Somewhere between Olmsted and Moses, parks lost their critical urban function as places where people exercised their democratic muscles along with their biceps. They became merely recreational spaces, and as a result, when leadership disappeared, or budgets were squeezed, parks lost their funding. When the next sets of urban problems emerged, from drugs to depopulation, many cities pushed parks lower on the priorities list, instead of looking to parks for answers. As a result, parks were allowed to languish with outdated and under-funded maintenance and social programs. Crime-ridden, empty, and in various states of disrepair, they became part of the problem, instead of part of the solution.
The bureaucratization and re-prioritizing of parks departments had another effect-parks lost their cachet among the citizenry as well. Therefore, when Leon Younger arrived in Indianapolis in 1992, the parks department was one of the lowest ranking city departments in a newspaper poll. Part of that decline was due to budget cuts, said Younger in a recent speech. The parks department work force had shrunk from 800 employees to about 350 over ten years. However, in the process of cutting back park services, Indianapolis had lost its whole sense of the value that great parks can have for a city.
What is needed to reverse this course of bureaucratic inertia and lack of vision is bold leadership, whether institutional or community based. Indeed, one cannot find a success story in the field where leadership, whether from the public or private sector, does not play a decisive role. In Denver, Colorado, a former state senator named Joe Shoemaker leveraged a $1.9 million investment into 150 miles of trails, boat launches, chutes, and parks in four counties and nine municipalities through and around the city in 20 years. A former parks director helped organize 12,000 volunteers in New Orleans who maintain and revitalize parks, trees, vacant lots, and the grassy medians of the city's famous boulevards. A park administrator in New York City gives away the park, section by section to community gardeners, teens, and volunteers, understanding that stewardship comes from earned authority.
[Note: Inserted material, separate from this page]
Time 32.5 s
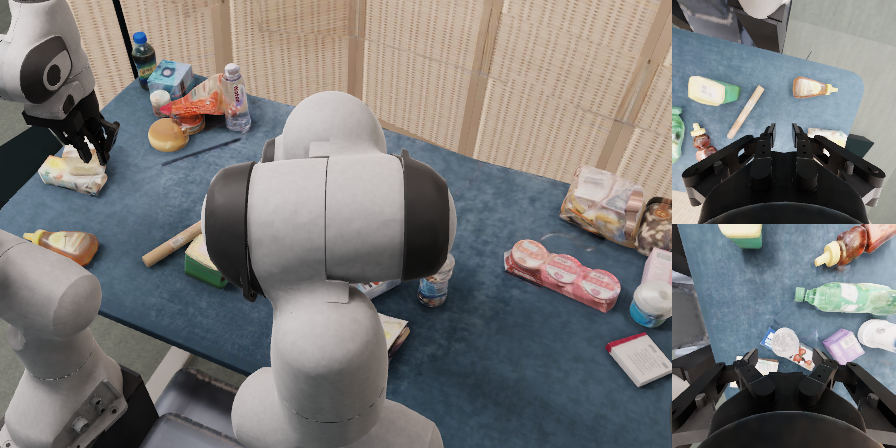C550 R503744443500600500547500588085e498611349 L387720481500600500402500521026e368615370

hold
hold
The clear lesson from these successes is that with careful planning and genuine interest in residents and community issues, cities are discovering that their public parks are more than just expensive lawns to maintain. They are the seeding grounds for their neighborhoods and the places where people come together to help each other. With more citizen involvement in their design, maintenance, programming and use, city parks can achieve their true potential as the centers of their communities.